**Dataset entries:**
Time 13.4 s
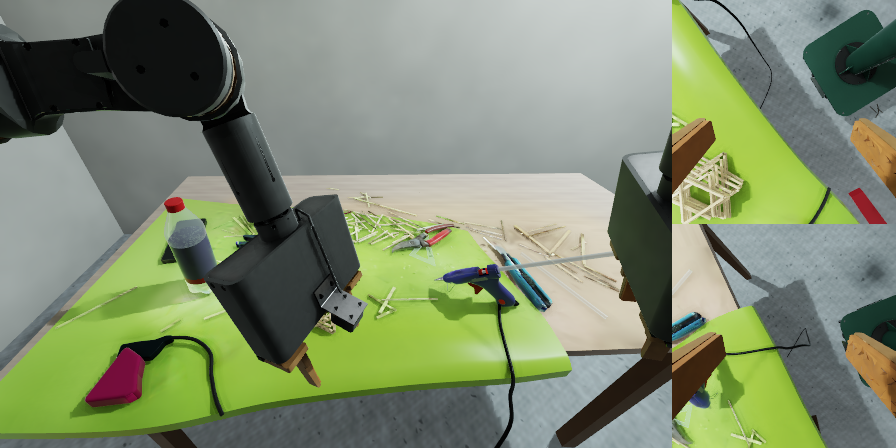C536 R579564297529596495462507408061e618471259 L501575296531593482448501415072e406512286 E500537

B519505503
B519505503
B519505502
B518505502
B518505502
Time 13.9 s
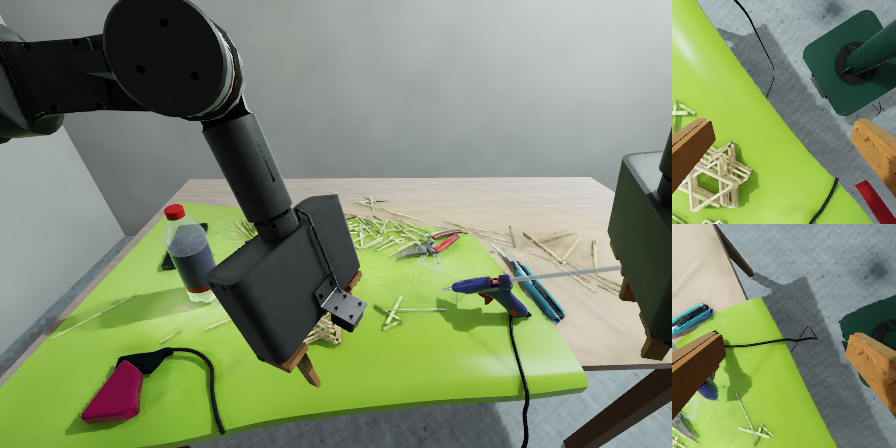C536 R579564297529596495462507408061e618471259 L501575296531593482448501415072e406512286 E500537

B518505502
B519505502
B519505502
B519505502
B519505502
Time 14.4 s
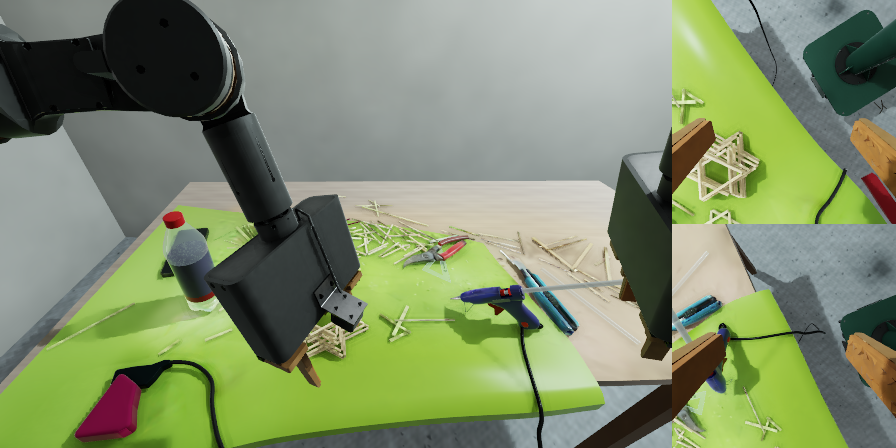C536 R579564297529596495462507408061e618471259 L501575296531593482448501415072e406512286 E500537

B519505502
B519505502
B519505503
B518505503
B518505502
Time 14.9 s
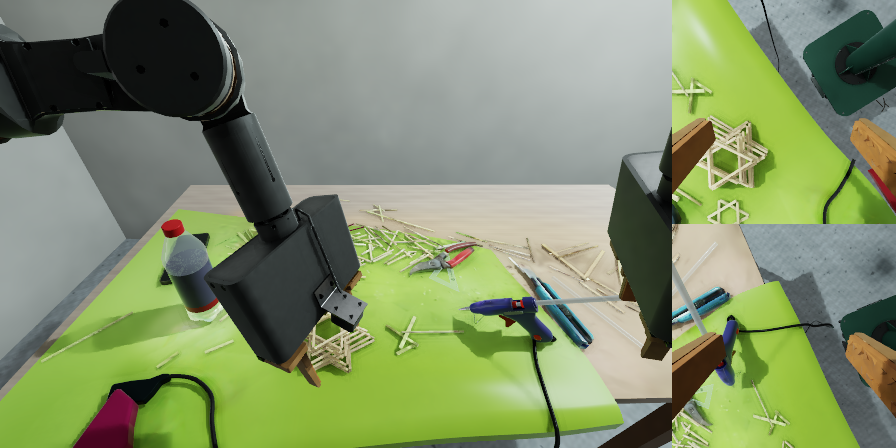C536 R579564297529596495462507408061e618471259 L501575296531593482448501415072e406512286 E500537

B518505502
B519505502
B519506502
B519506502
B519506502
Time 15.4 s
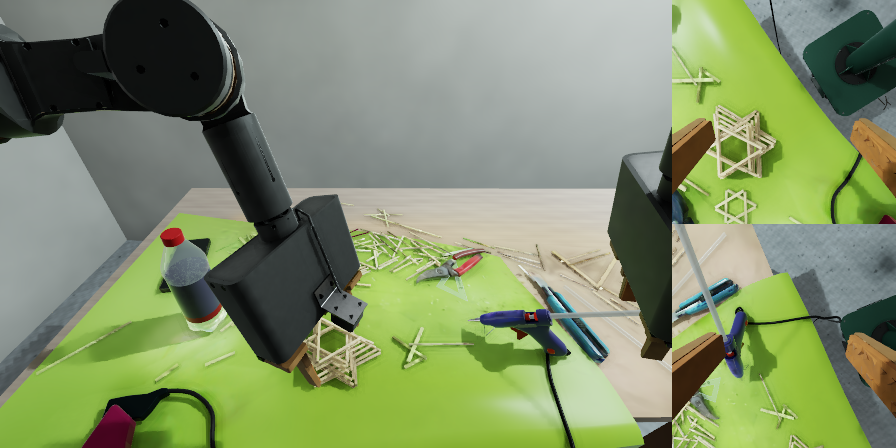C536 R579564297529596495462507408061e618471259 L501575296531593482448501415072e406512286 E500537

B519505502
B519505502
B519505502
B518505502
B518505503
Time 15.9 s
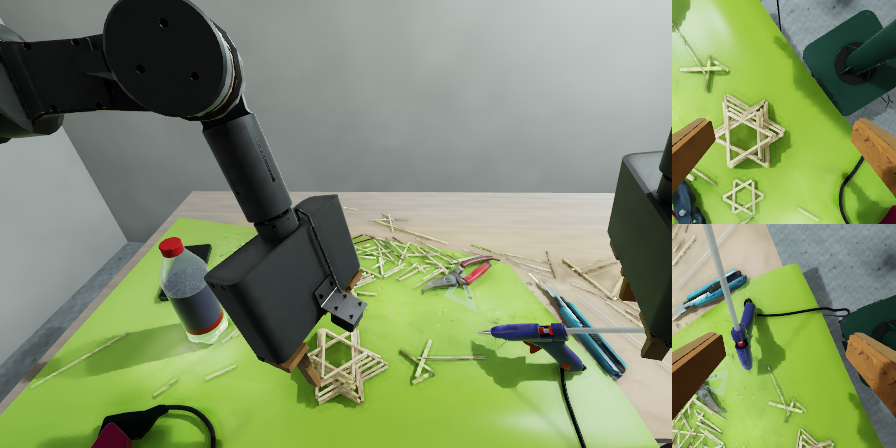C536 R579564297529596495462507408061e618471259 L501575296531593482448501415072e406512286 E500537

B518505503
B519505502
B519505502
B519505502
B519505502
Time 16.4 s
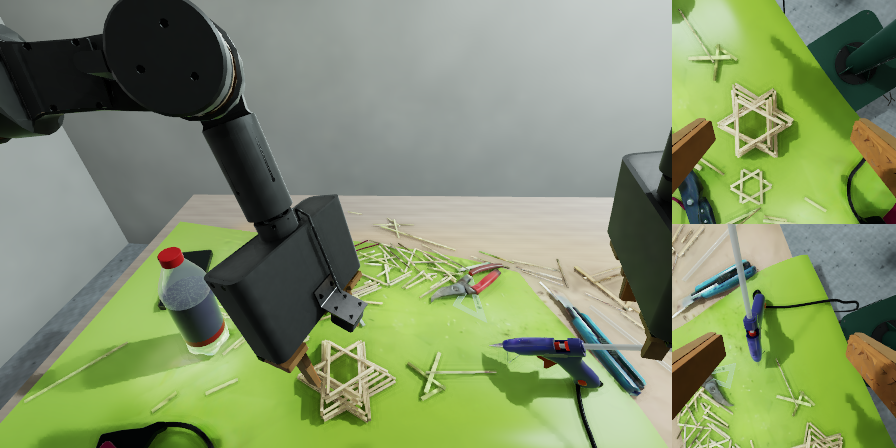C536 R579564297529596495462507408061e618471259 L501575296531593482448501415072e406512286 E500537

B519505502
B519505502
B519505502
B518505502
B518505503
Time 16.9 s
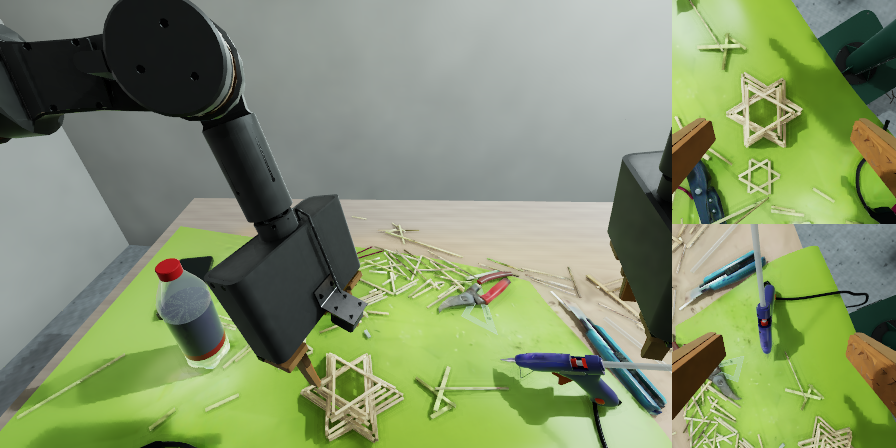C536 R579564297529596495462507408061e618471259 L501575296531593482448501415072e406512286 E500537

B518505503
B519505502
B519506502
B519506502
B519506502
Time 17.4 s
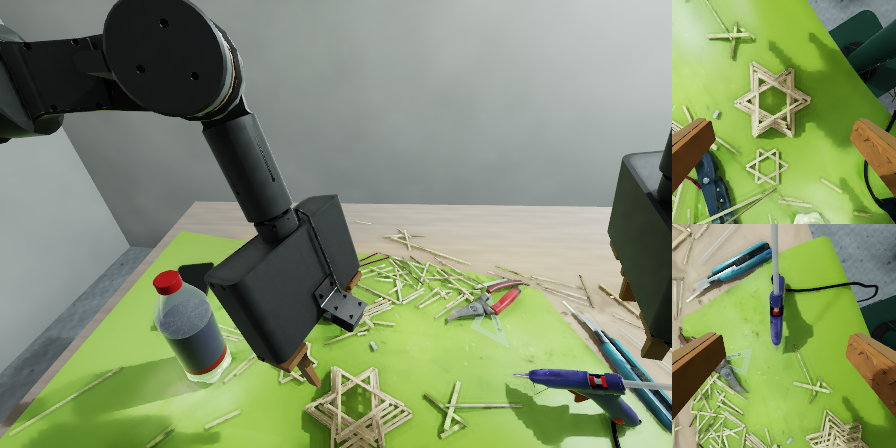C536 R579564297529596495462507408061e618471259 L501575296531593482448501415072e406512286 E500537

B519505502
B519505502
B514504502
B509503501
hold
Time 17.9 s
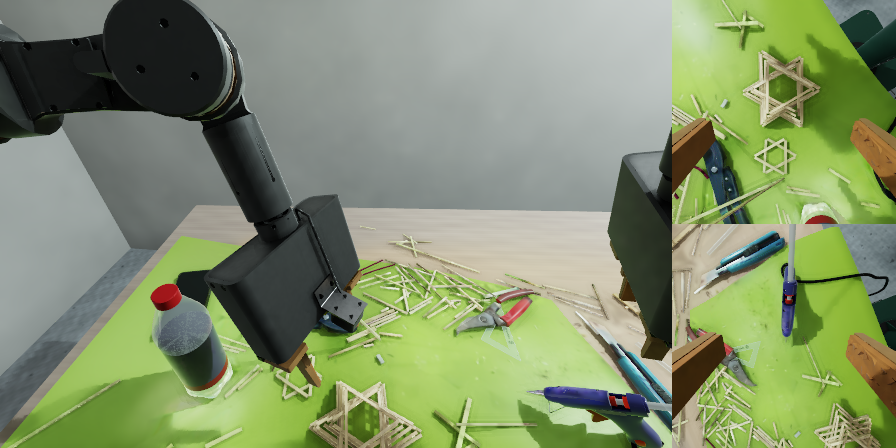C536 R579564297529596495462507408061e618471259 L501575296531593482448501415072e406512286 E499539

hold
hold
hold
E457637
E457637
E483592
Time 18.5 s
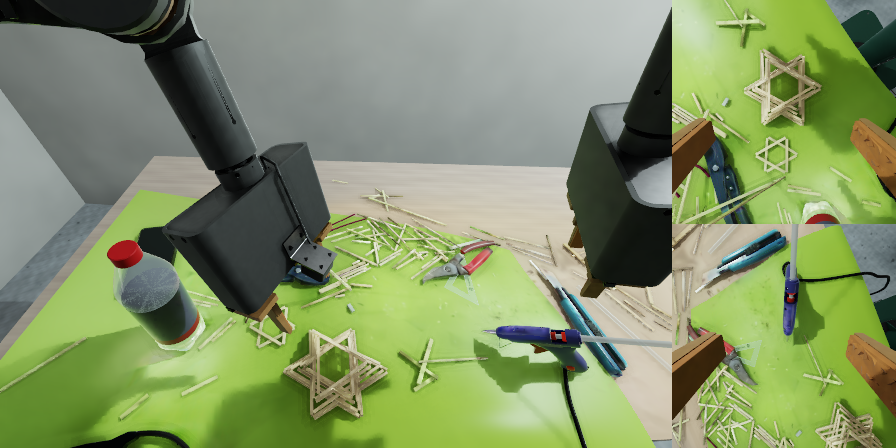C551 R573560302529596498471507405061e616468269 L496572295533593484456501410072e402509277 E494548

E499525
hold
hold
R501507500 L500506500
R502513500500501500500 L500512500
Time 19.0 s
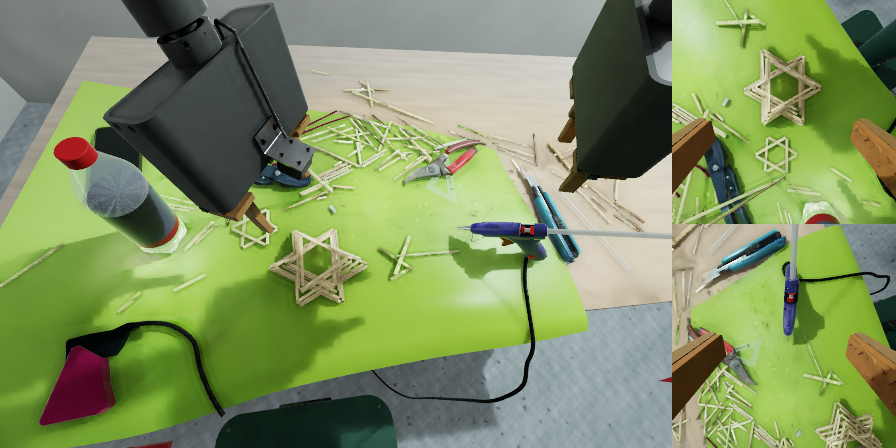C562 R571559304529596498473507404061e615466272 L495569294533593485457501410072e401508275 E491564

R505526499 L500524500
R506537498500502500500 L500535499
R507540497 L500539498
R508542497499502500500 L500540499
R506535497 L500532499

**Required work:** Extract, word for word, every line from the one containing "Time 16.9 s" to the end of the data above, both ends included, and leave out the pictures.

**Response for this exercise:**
Time 16.9 s
C536 R579564297529596495462507408061e618471259 L501575296531593482448501415072e406512286 E500537

B518505503
B519505502
B519506502
B519506502
B519506502
Time 17.4 s
C536 R579564297529596495462507408061e618471259 L501575296531593482448501415072e406512286 E500537

B519505502
B519505502
B514504502
B509503501
hold
Time 17.9 s
C536 R579564297529596495462507408061e618471259 L501575296531593482448501415072e406512286 E499539

hold
hold
hold
E457637
E457637
E483592
Time 18.5 s
C551 R573560302529596498471507405061e616468269 L496572295533593484456501410072e402509277 E494548

E499525
hold
hold
R501507500 L500506500
R502513500500501500500 L500512500
Time 19.0 s
C562 R571559304529596498473507404061e615466272 L495569294533593485457501410072e401508275 E491564

R505526499 L500524500
R506537498500502500500 L500535499
R507540497 L500539498
R508542497499502500500 L500540499
R506535497 L500532499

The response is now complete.